Topic Modeling & Sentiment Analysis of Electric Vehicles
Project Brief
Social networking sites like Twitter are valuable sources of information. Data from these sites can be extracted and analyzed to enhance the reach of any company products/services. In this project, the data sourced from Twitter using Twitter API is used to understand the public feelings and perceptions on electric vehicles.
The purpose of the project is to develop a fully-functional web app that can analyze how people are communicating their feelings and thoughts on different products/services. The Twitter data was used to develop topic modeling and sentiment analysis models to predict topics and sentiments associated with electric vehicles.
The problem statement addressed is that when user comments are unstructured, the data requires pre-processing to receive meaningful data for analysis. The extracted data might contain @ symbol, hashtags, emoji, repeated words, and so on. The goal of the project is to understand user sentiments through which enterprises can make better business decisions related to electric vehicles.
Approach
During this study, the first step is to create a pre-processed data model based on natural language processing (NLP) methods that help in selecting the tweets. In the second step, topic modeling, word cloud, and EDA were used to examine several aspects of electric vehicles. By using Latent Dirichlet Allocation (LDA), topic modeling was performed to infer the various topics of electric vehicles. In the third step, the “Valence Aware Dictionary (VADER)” and “Sentiment Reasoner (SONAR)” are used to analyze whether sentiments related to electric vehicles are positive, negative, or neutral.
The Methodology followed in this project is the Team data science process (TDSP), a process that describes the data science life cycle including:
- Business understanding
- Data acquisition and understanding
- Modeling
- Deployment
- Customer Acceptance
In this project, the topic modeling performance was explored using the tweet’s content to determine topics. Twitter data is used to develop topic modeling and sentiment analysis models that can predict electric vehicle-related topics and sentiment.

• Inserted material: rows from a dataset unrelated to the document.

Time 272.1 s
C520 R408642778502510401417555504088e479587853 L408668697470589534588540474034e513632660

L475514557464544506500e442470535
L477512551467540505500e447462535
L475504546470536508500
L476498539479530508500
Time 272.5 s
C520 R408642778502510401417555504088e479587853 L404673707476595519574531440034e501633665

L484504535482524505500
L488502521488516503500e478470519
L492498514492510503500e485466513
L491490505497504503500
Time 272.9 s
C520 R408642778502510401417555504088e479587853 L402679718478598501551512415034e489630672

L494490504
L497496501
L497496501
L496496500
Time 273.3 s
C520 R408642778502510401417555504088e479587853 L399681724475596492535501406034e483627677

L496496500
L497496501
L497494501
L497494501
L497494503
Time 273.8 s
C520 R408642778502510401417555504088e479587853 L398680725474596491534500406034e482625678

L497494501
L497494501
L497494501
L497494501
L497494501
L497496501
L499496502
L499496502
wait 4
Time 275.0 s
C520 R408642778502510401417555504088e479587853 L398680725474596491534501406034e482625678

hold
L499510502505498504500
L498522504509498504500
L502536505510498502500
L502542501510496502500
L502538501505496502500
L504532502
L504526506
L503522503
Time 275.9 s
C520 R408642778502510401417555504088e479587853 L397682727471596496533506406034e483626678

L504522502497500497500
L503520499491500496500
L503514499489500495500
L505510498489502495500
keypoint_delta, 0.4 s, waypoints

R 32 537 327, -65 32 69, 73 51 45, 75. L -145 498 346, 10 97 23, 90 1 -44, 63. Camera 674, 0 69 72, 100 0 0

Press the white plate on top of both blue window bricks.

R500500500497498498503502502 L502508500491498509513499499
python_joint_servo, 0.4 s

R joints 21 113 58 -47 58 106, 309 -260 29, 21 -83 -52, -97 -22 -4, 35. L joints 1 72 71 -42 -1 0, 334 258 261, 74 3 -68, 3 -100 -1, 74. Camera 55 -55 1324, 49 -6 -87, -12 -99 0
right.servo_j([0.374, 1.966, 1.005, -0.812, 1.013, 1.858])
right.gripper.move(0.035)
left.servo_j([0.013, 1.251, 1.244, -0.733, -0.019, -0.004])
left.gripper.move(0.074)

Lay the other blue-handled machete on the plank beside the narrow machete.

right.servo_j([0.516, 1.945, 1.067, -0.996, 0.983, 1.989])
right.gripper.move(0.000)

In this project, NLP techniques of Text Mining, Topic modeling, VADER, and SONAR sentiment analysis have been used to solve the problem stated by analyzing the topics and sentiments. Streamlit framework is used to develop the functional web app.
Results
In this project, 45000 tweets, related hashtags, user location, and different topics of electric vehicles were collected from Twitter API. As per VADER, 47.1% of tweets are positive, 42.4% are neutral, and 10.5% are negative. SONAR identified critical tweets that were hateful and offensive. Topic models, VADER and SONAR sentiment analysis models were built and deployed. Based on the analysis, there is an increase in trust and positive sentiment that shows electric vehicles will be widely accepted in near future.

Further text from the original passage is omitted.